YOUR SOLIN GENERATED RECIPE
Pesto Chicken Pasta with Sun-Dried Tomatoes
Sautéed chicken breast and sun-dried tomatoes tossed with whole wheat pasta in a vibrant basil pesto that coats every bite with savory richness.
INGREDIENTS
5 oz Chicken breast
1.5 oz Whole wheat penne
1 tbsp Basil pesto
2 tbsp Sun-dried tomatoes
1 cup Baby spinach
1 tsp Extra virgin olive oil
0.25 tsp Sea salt
0.25 tsp Black pepper
1 clove Garlic
PREPARATION
Bring a large pot of salted water to a boil and cook the whole wheat penne according to package directions until al dente.
While the pasta cooks, season the chicken breast pieces evenly with sea salt and black pepper.

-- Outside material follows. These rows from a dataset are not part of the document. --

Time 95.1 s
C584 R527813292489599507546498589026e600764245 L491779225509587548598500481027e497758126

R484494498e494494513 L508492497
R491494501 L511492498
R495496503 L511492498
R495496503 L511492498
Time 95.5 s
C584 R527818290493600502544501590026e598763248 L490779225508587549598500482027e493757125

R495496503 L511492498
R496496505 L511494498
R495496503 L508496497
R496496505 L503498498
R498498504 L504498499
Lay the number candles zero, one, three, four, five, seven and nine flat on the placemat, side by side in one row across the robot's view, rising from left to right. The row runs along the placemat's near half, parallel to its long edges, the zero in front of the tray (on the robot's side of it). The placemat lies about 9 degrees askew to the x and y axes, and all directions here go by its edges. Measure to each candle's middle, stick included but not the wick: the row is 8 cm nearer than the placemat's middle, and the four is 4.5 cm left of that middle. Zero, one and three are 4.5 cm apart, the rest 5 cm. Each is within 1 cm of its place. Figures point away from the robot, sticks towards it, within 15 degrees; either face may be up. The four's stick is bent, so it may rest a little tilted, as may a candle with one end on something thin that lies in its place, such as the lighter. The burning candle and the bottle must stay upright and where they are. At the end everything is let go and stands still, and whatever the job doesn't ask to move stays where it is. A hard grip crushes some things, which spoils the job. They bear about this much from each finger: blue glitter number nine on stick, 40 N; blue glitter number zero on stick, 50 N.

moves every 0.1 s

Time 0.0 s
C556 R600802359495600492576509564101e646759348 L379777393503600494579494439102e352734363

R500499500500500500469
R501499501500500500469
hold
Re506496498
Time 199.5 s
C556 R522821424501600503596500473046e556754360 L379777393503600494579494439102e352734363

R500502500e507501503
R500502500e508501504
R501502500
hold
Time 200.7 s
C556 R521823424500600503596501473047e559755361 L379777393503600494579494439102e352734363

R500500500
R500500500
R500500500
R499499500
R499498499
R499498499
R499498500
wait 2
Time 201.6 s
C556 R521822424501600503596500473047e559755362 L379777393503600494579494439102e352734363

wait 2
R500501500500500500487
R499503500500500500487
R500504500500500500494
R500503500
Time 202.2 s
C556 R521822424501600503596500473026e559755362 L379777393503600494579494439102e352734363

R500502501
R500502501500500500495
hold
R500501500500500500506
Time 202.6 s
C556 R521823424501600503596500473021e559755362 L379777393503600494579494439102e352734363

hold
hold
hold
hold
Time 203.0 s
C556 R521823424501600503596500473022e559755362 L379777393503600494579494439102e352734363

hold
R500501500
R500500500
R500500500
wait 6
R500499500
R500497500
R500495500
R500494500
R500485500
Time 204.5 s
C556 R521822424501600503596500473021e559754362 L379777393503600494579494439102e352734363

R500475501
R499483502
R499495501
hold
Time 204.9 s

Heat the extra virgin olive oil in a large skillet over medium-high heat and add the chicken, cooking until golden brown and cooked through.
Lower the heat to medium and stir in the minced garlic and chopped sun-dried tomatoes, sautéing for 1 minute until fragrant.
Add the baby spinach to the skillet and toss gently until just wilted.
Drain the pasta, reserving a splash of pasta water, then add the pasta and basil pesto to the skillet.
Toss everything together until well combined, adding a tablespoon of pasta water if needed to loosen the sauce before serving.